Messerattacke in Lübeck "Die Passagiere schrien. Es war furchtbar"
Nach der Messerattacke in Lübeck rätseln die Ermittler über das Motiv. In einem Linienbus spielten sich dramatische Szenen ab. Möglicherweise hätte der Übergriff weitaus schlimmer ausgehen können.
Voll besetzt ist der weiße Linienbus auf dem Weg von Lübeck ins Ostseebad Travemünde unterwegs. Viele Menschen sind am frühen Freitagnachmittag auf dem Weg ins Wochenende. Einige wollen möglicherweise zur Travemünder Woche, die am Abend eröffnet werden soll. Plötzlich spielen sich im dem Bus der Linie 30 auf der Travemünder Landstraße im Stadtteil Kücknitz dramatische Szenen ab.
Kurz vor der Haltestelle Bahnhof Kücknitz sticht einer der Fahrgäste mit einem Messer auf andere Fahrgäste ein. Um 13.47 Uhr wird die Polizei alarmiert. Der Fahrer reagiert geistesgegenwärtig: Er stoppt den Bus und öffnet die Türen, damit die Menschen fliehen können. Dann können andere Mitfahrer den Angreifer überwältigen.
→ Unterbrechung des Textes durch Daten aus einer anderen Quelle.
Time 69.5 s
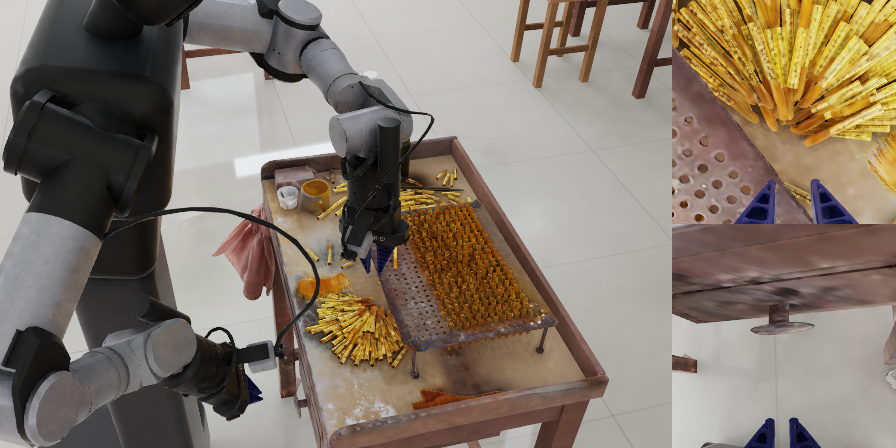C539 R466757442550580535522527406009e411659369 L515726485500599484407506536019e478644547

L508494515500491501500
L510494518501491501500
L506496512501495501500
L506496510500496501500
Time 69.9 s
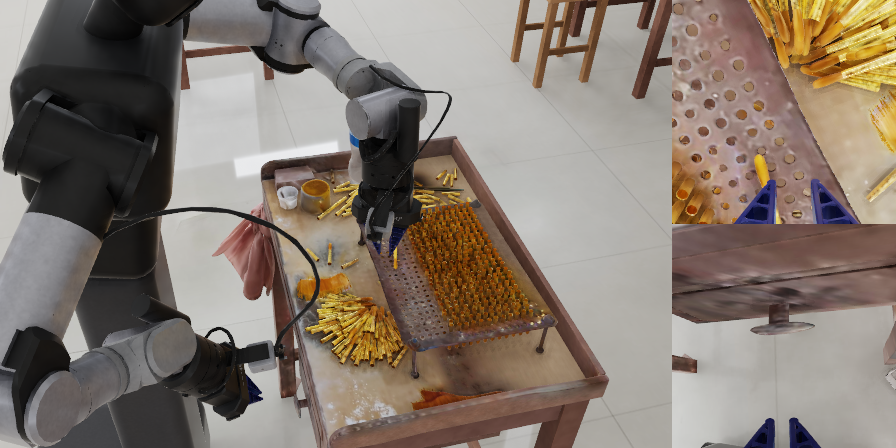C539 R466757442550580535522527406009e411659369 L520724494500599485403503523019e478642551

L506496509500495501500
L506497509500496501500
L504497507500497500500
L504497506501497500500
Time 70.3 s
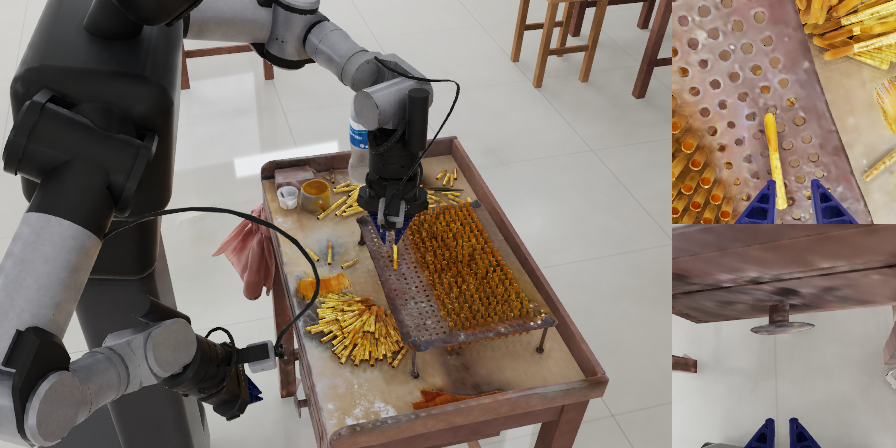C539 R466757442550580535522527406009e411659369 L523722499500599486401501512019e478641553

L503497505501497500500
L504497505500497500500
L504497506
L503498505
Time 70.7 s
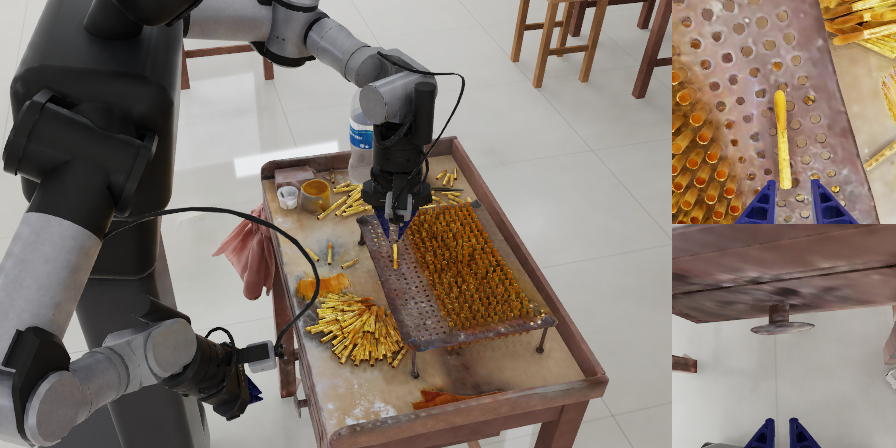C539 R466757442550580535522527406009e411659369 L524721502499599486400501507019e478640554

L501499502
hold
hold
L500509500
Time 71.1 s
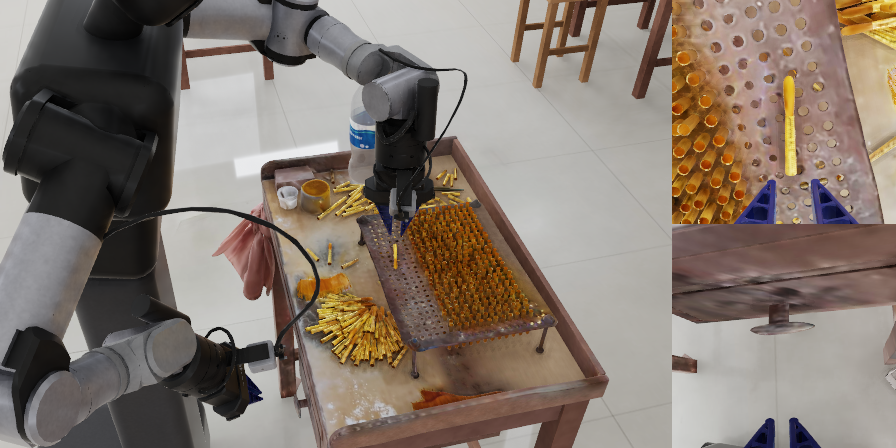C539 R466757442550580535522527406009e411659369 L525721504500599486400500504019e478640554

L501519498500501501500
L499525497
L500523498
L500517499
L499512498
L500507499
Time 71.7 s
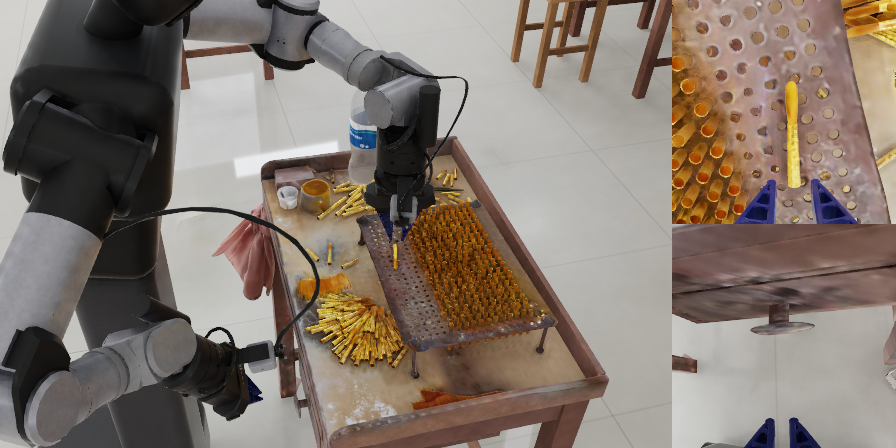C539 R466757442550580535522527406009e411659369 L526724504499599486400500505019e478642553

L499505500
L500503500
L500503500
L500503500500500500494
Täter stammt angeblich aus dem Iran
Beamte nehmen den mutmaßlichen Täter kurze Zeit später fest, sperren die Umgebung der Bushaltestelle weiträumig ab. Der Täter befinde sich in Polizeigewahrsam, sagt Ulla Hingst, Sprecherin der Lübecker Staatsanwaltschaft. Und Schleswig-Holsteins Innenminister Hans-Joachim Grote (CDU) sagt am späten Nachmittag bei einem Besuch des Tatorts: "Mein letzter Stand ist, dass es neun Verletzte gibt: sechs durch Messerverletzungen."
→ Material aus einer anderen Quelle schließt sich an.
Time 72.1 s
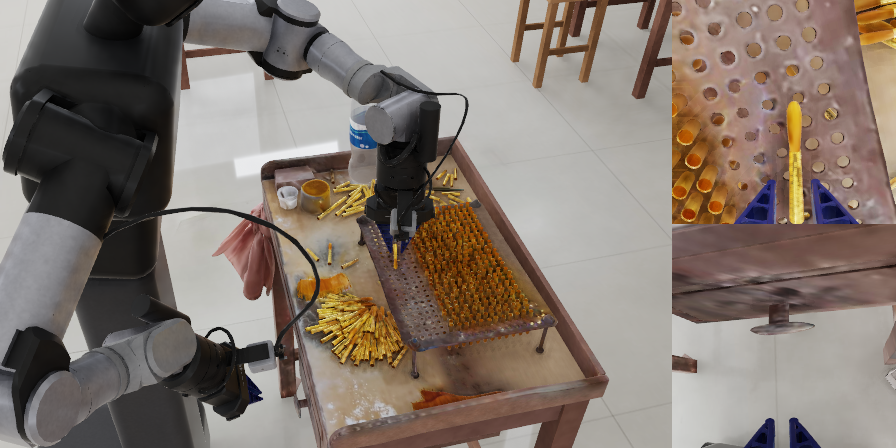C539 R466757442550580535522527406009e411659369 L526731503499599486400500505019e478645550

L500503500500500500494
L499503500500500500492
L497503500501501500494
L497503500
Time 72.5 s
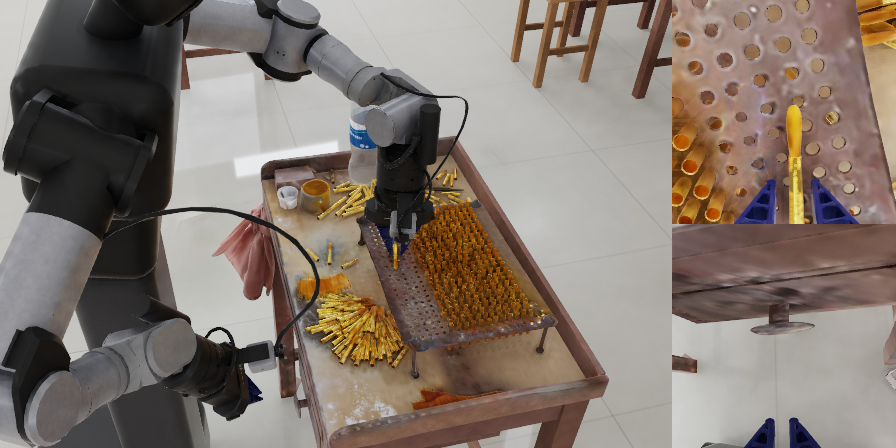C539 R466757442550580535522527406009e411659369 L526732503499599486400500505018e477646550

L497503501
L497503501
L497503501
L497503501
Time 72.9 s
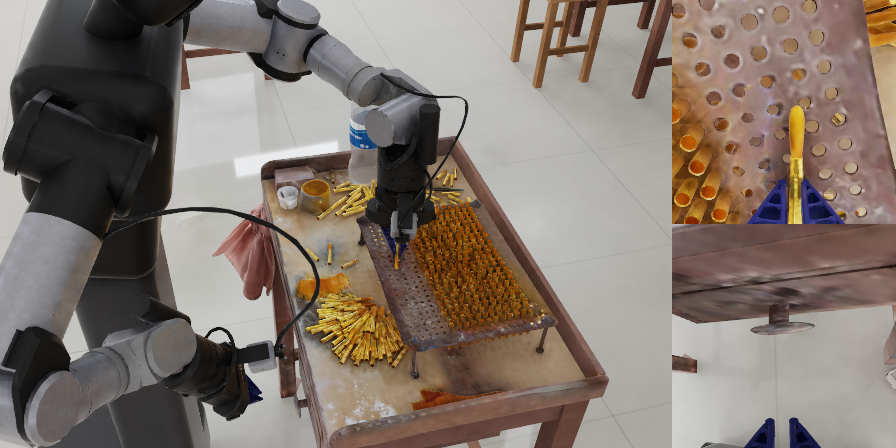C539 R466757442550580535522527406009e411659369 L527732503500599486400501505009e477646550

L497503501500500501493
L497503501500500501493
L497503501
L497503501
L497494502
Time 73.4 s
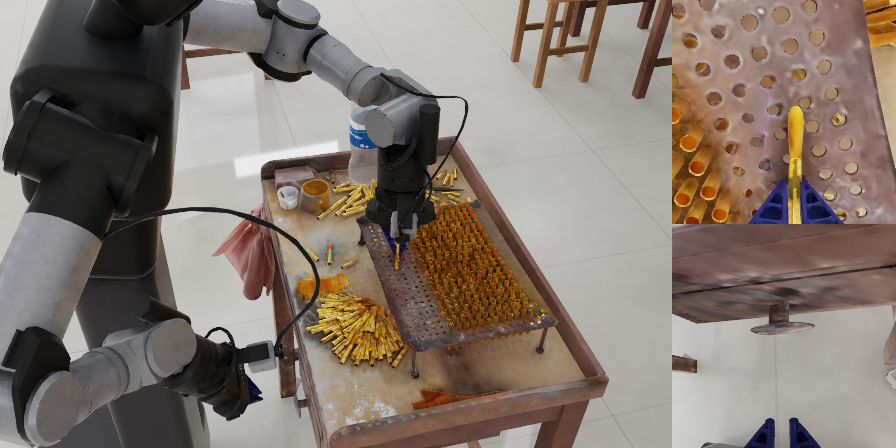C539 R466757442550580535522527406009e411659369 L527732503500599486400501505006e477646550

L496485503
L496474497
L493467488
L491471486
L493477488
Die Hintergründe der Tat und auch ihr genauer Ablauf sind am frühen Freitagabend noch unklar. Bei dem mutmaßlichen Täter handelt es sich laut Staatsanwaltschaft um einen 34 Jahre alten deutschen Staatsangehörigen. Laut "Lübecker Nachrichten" und "Bild" stammt er ursprünglich aus dem Iran, soll aber schon seit Jahren in Lübeck gelebt haben. Der mutmaßliche Täter hatte einen Rucksack dabei, der im Bus angezündet wurde. Darin war Brandbeschleuniger.
"Da stach der Täter ihn in die Brust"
Er habe furchtbares Geschrei gehört, sagt Anwohner Lothar Heuer. "Als ob zwei Völker aufeinander losgehen." Dann sei er zum Helfen losgeeilt. Die "Lübecker Nachrichten" zitieren eine Augenzeugin des Geschehens: "Eines der Opfer hatte gerade seinen Platz einer älteren Frau angeboten, da stach der Täter ihn in die Brust. Es war ein Gemetzel." Die Augenzeugin wird nach der Gewalttat von der Polizei betreut. Ein Anwohner schildert das Geschehen so: "Die Passagiere sprangen aus dem Bus und schrien. Es war furchtbar."
Rätselraten herrscht am Freitagabend noch über die Motive des mutmaßlichen Täters. "Nichts ist auszuschließen, auch kein terroristischer Hintergrund", sagt Hingst. Es gebe aber keine solchen Hinweise. Weitere Erkenntnisse erhoffen sich die Beamten von der für den Abend geplanten Vernehmung des Mannes.
Bisher keine Hinweise auf Radikalisierung
Innenminister Grote und Lübecks Bürgermeister Jan Lindenau (SPD) machen sich am Tatort selbst ein Bild von der Lage. Lindenau spricht anschließend von "einer entsetzlichen Tat". Grote war ohnehin bereits in der Gegend. Er wollte ursprünglich an der Eröffnung der Travemünder Woche teilnehmen. Das wäre nach der Gewalttat in dem Bus aber "wirklich fehl am Platze", sagt er.
Nun recherchieren die Ermittler den Hintergrund des mutmaßlichen Täters. "All dieses läuft momentan, sowohl mit der Polizei als auch dem Verfassungsschutz", sagt Grote. Die Behörden prüften, ob es verdächtige Verbindungen des Mannes gebe. "Aber nach derzeitigem Stand ist dies zumindest jetzt nicht bekannt." Auch nach Angaben der Staatsanwaltschaft gibt es keine Hinweise auf eine Radikalisierung des mutmaßlichen Täters.
Nachdem der Bus am frühen Abend abgeschleppt wird, bleibt weißes Löschmittel auf der Travemünder Allee zurück. Dort hatte der Bus während des Angriffs gehalten.